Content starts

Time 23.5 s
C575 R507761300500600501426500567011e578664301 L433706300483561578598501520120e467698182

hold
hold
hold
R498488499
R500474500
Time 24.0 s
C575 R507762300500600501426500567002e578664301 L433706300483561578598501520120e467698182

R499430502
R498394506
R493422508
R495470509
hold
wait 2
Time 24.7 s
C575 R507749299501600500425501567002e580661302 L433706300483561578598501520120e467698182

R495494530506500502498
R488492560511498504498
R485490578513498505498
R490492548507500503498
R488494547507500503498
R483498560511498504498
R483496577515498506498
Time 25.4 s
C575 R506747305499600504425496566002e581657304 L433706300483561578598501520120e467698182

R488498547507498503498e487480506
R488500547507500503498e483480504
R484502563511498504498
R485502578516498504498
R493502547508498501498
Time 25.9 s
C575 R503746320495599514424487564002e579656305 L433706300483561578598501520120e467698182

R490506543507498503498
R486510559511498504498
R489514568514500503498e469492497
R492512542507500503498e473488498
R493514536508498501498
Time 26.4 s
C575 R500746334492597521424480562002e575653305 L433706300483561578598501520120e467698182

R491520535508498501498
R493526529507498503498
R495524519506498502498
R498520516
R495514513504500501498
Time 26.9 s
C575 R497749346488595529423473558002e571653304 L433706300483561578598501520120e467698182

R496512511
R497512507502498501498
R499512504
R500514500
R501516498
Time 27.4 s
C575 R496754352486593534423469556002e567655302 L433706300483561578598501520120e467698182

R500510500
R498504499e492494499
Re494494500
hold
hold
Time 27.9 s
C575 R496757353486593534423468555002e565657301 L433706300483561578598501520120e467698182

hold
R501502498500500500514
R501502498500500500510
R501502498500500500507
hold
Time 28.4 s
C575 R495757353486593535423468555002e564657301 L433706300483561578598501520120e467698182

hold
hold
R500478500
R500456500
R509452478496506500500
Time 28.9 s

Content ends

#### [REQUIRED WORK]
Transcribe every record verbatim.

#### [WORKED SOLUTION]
Time 23.5 s
C575 R507761300500600501426500567011e578664301 L433706300483561578598501520120e467698182

hold
hold
hold
R498488499
R500474500
Time 24.0 s
C575 R507762300500600501426500567002e578664301 L433706300483561578598501520120e467698182

R499430502
R498394506
R493422508
R495470509
hold
wait 2
Time 24.7 s
C575 R507749299501600500425501567002e580661302 L433706300483561578598501520120e467698182

R495494530506500502498
R488492560511498504498
R485490578513498505498
R490492548507500503498
R488494547507500503498
R483498560511498504498
R483496577515498506498
Time 25.4 s
C575 R506747305499600504425496566002e581657304 L433706300483561578598501520120e467698182

R488498547507498503498e487480506
R488500547507500503498e483480504
R484502563511498504498
R485502578516498504498
R493502547508498501498
Time 25.9 s
C575 R503746320495599514424487564002e579656305 L433706300483561578598501520120e467698182

R490506543507498503498
R486510559511498504498
R489514568514500503498e469492497
R492512542507500503498e473488498
R493514536508498501498
Time 26.4 s
C575 R500746334492597521424480562002e575653305 L433706300483561578598501520120e467698182

R491520535508498501498
R493526529507498503498
R495524519506498502498
R498520516
R495514513504500501498
Time 26.9 s
C575 R497749346488595529423473558002e571653304 L433706300483561578598501520120e467698182

R496512511
R497512507502498501498
R499512504
R500514500
R501516498
Time 27.4 s
C575 R496754352486593534423469556002e567655302 L433706300483561578598501520120e467698182

R500510500
R498504499e492494499
Re494494500
hold
hold
Time 27.9 s
C575 R496757353486593534423468555002e565657301 L433706300483561578598501520120e467698182

hold
R501502498500500500514
R501502498500500500510
R501502498500500500507
hold
Time 28.4 s
C575 R495757353486593535423468555002e564657301 L433706300483561578598501520120e467698182

hold
hold
R500478500
R500456500
R509452478496506500500
Time 28.9 s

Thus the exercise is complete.